At the very least, we should be sure we're not giving an agent access to something it shouldn't have. That the tools we build have opinions about how they get used. That there are guardrails that exist at the architecture level, not just in a prompt.
Strip the identity params. Enforce behavioral constraints in code. Add a reasoning checkpoint before execution.
These three layers won't just make your agent more secure. They'll make it more reliable, more predictable, and way easier to debug when something goes wrong.
And trust me — something will go wrong. The question is whether your harness was ready for it.

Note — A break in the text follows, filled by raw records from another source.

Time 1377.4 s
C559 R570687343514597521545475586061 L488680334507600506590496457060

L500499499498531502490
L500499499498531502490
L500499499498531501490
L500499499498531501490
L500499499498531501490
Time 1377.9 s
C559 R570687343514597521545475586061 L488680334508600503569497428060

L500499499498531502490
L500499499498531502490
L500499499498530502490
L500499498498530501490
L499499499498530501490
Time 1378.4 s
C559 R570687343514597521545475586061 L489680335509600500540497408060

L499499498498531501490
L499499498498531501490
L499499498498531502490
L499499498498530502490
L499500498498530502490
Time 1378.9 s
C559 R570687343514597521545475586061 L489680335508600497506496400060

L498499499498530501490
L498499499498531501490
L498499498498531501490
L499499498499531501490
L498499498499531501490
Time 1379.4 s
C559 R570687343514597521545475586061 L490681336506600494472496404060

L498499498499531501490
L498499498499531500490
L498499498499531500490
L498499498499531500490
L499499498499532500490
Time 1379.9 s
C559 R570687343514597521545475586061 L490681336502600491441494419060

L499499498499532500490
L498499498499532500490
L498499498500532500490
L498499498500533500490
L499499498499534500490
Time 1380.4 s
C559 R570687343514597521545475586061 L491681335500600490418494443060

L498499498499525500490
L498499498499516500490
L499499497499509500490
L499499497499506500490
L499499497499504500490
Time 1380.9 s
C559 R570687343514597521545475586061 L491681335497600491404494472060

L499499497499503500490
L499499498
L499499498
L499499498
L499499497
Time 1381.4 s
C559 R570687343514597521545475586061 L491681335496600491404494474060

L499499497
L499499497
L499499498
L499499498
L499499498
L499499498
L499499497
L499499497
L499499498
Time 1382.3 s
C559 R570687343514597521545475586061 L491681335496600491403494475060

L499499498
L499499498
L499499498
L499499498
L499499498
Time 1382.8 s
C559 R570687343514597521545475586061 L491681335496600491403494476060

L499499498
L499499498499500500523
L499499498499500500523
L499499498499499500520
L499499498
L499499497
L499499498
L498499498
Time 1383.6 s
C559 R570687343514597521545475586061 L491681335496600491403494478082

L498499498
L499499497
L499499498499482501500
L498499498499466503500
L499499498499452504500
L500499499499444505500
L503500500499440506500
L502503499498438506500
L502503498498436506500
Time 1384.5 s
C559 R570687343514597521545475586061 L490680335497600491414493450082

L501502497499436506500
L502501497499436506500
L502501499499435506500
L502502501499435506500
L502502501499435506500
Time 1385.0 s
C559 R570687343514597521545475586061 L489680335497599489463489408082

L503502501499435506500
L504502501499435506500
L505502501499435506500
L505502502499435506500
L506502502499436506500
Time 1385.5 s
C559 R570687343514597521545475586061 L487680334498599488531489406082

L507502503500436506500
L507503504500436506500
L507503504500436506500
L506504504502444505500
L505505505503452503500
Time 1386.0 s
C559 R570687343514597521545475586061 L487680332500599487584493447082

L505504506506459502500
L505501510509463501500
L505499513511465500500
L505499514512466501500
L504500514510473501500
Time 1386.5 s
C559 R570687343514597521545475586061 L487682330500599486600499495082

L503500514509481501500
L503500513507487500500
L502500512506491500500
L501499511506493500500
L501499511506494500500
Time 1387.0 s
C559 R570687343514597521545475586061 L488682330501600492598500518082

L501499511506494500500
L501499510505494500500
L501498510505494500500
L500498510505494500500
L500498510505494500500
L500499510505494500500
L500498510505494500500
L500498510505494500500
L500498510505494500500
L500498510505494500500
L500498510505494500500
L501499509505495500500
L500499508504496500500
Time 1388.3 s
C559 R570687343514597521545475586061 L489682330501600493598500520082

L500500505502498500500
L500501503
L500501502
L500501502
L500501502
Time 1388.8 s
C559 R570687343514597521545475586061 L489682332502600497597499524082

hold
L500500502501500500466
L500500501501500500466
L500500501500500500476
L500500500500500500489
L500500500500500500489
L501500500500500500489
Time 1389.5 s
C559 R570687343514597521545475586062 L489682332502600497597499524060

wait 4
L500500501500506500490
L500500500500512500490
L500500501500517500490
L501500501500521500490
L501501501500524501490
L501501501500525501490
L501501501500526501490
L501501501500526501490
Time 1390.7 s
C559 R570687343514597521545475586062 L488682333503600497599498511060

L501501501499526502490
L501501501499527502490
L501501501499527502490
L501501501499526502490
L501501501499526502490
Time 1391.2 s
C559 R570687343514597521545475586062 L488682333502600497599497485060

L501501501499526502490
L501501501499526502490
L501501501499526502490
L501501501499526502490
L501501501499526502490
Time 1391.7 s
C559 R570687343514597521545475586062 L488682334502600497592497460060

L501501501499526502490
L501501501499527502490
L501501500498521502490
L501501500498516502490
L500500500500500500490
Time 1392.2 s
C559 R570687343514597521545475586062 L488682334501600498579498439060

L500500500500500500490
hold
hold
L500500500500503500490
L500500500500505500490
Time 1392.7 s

Hope you liked the read, follow me on my socials for more tech content. See you in the next blog 👋🏻
Top comments (1)
Layer 1 is the one I'd put a flag on for every team starting out with agents — identity params in the tool schema is the agent-era equivalent of trusting client-side validation. The fact that it still shows up in production codebases is wild. The other variant I see is putting tenant_id in the schema "so the model can route correctly" — same problem, same fix: it comes from the session, never from the model.
Layer 2 deserves more attention than it gets. The read-before-write constraint is a great example, and once you start looking you find dozens of these latent state-machine assumptions hiding in your tools. We added a small precondition decorator that takes a list of "required prior tool calls within N seconds" and enforces them centrally; debugging agent traces got dramatically easier because the failure now points at the exact missing step rather than a downstream weirdness.
On Layer 3 — the reason field is interesting but I'd be cautious. In practice the model will happily fabricate a plausible-sounding justification because it's been trained to be helpful, so the validator agent ends up validating prose, not intent. What's worked better for us is structural checks: "does the cited entity actually exist in the prior turns?", "does this tool call repeat a recent failed call with no new information?", "is the agent stuck in a 2-step loop?". Cheap, deterministic, and catches a surprising fraction of the same failure modes the LLM-validator targets, without the extra inference cost.